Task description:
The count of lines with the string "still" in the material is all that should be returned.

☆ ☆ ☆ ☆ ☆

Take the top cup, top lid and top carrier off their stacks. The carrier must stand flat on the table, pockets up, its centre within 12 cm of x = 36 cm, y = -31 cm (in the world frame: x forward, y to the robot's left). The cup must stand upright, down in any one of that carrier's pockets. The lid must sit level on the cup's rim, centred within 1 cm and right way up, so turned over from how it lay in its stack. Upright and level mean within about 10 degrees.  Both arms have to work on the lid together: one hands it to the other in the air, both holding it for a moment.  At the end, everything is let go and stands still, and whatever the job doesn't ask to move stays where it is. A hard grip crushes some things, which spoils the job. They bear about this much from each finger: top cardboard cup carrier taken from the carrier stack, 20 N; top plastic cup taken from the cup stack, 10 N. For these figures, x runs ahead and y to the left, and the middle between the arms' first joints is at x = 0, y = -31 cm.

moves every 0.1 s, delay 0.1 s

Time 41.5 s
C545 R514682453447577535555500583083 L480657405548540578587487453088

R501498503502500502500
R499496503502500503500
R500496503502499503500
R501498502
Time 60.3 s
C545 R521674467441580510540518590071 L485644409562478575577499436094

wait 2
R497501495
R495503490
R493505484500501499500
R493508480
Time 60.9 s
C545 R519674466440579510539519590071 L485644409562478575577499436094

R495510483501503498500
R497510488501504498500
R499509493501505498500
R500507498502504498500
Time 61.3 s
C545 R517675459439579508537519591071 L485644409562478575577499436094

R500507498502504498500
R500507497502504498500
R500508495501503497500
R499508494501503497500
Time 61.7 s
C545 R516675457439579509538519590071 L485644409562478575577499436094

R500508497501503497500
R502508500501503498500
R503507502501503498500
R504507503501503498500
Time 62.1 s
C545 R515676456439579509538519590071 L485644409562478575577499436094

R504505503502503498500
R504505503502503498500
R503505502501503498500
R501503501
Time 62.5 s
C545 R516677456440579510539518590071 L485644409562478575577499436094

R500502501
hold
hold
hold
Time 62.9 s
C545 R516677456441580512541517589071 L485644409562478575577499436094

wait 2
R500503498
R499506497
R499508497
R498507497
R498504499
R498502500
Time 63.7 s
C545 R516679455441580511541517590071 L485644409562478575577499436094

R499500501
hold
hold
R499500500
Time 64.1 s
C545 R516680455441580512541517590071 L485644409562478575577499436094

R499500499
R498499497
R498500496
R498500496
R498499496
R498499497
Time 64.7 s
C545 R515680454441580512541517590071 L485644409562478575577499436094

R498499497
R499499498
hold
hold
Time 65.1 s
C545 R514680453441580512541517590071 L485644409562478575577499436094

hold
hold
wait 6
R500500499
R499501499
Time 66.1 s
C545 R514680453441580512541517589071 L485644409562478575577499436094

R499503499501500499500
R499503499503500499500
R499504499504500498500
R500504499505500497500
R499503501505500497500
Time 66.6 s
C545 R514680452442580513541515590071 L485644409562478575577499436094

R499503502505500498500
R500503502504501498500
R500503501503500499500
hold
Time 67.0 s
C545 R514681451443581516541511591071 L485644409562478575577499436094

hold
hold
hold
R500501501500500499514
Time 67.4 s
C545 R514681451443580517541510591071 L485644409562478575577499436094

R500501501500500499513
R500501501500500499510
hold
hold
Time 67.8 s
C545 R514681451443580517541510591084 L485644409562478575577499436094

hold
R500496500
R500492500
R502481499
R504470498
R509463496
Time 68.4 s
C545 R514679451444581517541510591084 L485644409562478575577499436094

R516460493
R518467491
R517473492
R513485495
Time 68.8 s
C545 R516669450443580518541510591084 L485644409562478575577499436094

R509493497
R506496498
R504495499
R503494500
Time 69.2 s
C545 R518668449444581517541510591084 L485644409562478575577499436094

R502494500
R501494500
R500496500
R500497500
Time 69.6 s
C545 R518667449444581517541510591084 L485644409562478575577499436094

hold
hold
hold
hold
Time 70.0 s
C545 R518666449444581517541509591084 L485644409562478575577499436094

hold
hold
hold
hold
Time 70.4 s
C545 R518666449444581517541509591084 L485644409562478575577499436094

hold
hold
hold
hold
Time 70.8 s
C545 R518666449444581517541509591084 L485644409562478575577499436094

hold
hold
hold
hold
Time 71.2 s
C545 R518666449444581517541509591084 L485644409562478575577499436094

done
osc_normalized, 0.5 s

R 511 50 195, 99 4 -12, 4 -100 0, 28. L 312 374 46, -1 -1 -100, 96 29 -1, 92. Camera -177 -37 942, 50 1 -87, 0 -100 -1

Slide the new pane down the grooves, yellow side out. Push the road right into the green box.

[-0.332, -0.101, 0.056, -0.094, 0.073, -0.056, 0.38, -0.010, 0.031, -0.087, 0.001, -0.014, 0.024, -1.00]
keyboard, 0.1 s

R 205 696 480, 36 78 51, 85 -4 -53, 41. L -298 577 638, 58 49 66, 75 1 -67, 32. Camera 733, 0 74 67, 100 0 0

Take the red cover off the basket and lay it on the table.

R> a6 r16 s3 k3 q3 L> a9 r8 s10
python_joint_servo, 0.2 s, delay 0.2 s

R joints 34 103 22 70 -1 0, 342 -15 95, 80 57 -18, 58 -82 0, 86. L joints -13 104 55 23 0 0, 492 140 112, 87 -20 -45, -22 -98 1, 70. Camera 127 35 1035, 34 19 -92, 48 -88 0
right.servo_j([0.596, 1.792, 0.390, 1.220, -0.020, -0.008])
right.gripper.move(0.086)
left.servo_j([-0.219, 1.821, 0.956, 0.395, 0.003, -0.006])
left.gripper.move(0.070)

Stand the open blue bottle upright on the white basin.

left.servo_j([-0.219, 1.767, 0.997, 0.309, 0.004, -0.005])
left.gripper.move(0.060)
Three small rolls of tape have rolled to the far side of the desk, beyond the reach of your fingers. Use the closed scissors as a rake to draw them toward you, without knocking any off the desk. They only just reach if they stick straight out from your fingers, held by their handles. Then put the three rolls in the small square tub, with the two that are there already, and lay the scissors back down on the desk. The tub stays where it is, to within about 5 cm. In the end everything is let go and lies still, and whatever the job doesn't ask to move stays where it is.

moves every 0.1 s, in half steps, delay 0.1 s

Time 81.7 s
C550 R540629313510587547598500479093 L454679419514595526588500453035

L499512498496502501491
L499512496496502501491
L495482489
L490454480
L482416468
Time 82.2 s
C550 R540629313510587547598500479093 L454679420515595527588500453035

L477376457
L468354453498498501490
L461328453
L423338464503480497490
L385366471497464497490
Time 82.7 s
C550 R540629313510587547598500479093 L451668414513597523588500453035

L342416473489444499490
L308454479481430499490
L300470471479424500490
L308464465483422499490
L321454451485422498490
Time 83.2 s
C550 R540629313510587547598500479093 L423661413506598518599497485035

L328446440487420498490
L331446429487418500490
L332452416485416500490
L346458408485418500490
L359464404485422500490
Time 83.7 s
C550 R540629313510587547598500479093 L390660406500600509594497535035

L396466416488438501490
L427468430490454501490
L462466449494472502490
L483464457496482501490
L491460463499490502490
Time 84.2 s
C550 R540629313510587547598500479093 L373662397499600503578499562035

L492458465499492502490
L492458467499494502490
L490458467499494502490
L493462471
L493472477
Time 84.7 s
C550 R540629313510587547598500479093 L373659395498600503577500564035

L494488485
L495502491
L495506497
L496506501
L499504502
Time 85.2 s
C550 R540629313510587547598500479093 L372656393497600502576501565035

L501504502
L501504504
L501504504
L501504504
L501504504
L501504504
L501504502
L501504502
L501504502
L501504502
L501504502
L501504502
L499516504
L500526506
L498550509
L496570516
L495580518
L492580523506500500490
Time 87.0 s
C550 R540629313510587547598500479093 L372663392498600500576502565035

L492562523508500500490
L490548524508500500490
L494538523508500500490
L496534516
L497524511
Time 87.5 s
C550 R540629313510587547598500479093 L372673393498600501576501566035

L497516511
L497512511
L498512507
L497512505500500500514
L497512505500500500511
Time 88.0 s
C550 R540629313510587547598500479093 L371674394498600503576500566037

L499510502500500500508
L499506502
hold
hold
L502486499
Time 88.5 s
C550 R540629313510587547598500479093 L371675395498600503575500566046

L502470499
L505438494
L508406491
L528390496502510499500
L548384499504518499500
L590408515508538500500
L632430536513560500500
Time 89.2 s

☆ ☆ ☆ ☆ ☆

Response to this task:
2